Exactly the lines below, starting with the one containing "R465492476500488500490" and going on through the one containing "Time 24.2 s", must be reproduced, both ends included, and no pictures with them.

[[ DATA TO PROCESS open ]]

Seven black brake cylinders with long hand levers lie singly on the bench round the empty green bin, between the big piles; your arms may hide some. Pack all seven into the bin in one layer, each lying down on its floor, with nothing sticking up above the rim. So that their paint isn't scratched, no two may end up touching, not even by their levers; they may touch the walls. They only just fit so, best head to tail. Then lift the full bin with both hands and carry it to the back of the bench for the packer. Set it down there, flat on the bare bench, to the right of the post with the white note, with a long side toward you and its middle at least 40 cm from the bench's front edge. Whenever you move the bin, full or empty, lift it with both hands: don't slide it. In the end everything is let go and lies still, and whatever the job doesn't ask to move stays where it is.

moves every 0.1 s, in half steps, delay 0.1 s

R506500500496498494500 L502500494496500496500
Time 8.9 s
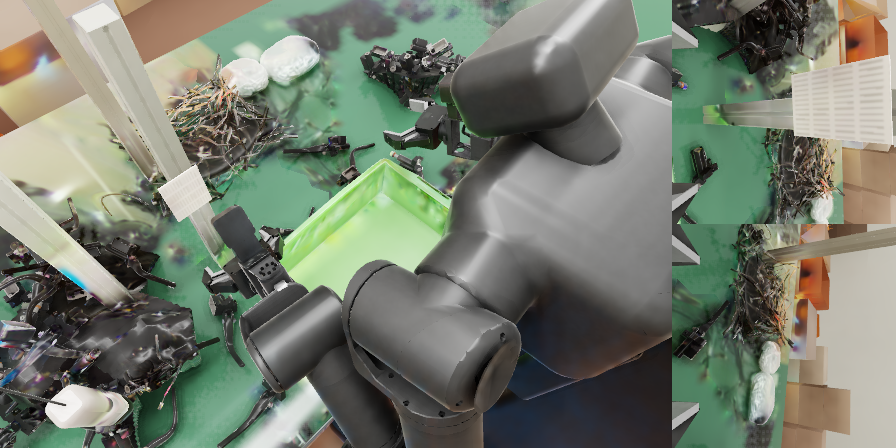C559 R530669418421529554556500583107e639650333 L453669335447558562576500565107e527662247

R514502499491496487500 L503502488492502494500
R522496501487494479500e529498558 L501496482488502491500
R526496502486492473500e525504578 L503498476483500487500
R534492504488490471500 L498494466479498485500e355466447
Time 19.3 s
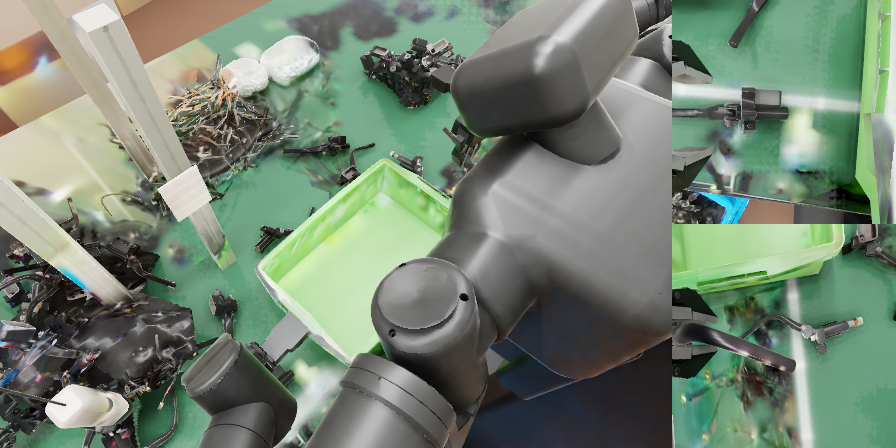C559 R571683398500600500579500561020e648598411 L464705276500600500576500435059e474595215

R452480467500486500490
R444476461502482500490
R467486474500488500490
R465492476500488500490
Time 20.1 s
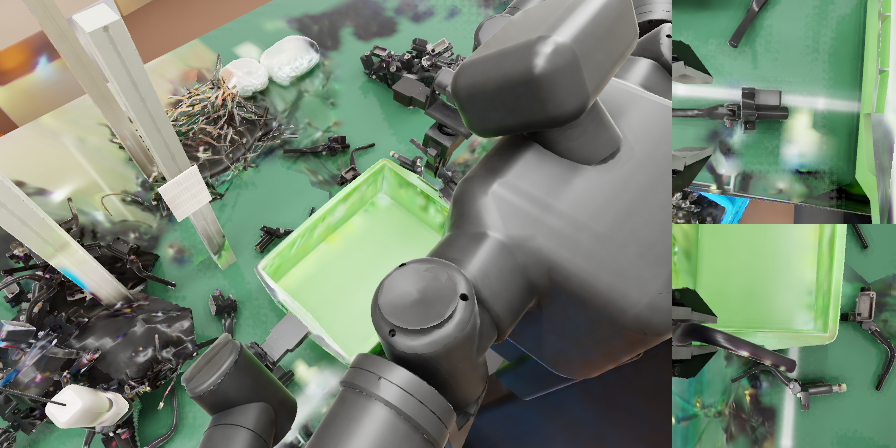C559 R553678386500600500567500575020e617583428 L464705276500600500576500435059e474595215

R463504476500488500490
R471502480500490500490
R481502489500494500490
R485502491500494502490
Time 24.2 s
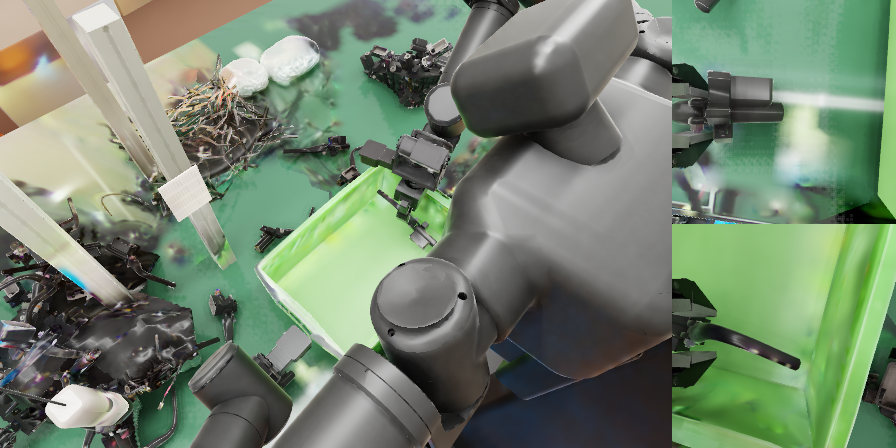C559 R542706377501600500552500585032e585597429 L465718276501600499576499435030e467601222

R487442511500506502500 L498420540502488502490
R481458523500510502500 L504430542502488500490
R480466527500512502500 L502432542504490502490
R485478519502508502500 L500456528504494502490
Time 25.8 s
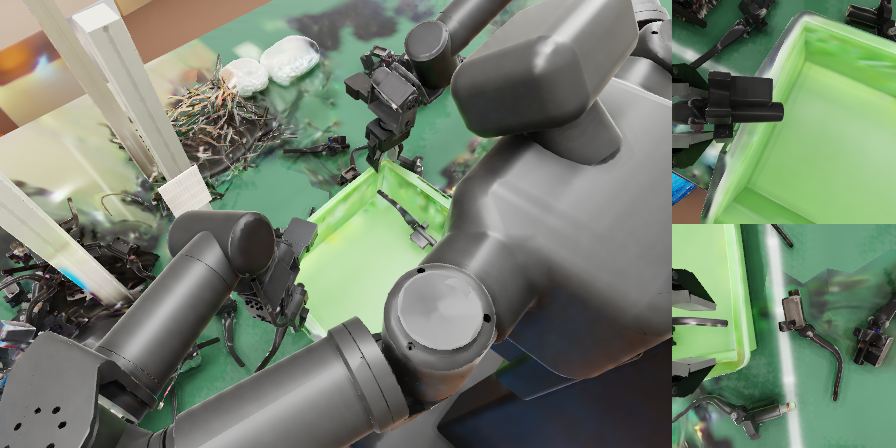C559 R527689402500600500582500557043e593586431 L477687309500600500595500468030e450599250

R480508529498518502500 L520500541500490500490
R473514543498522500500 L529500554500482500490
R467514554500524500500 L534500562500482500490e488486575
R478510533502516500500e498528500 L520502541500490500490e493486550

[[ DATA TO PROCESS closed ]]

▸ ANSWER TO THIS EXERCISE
R465492476500488500490
Time 20.1 s
C559 R553678386500600500567500575020e617583428 L464705276500600500576500435059e474595215

R463504476500488500490
R471502480500490500490
R481502489500494500490
R485502491500494502490
Time 24.2 s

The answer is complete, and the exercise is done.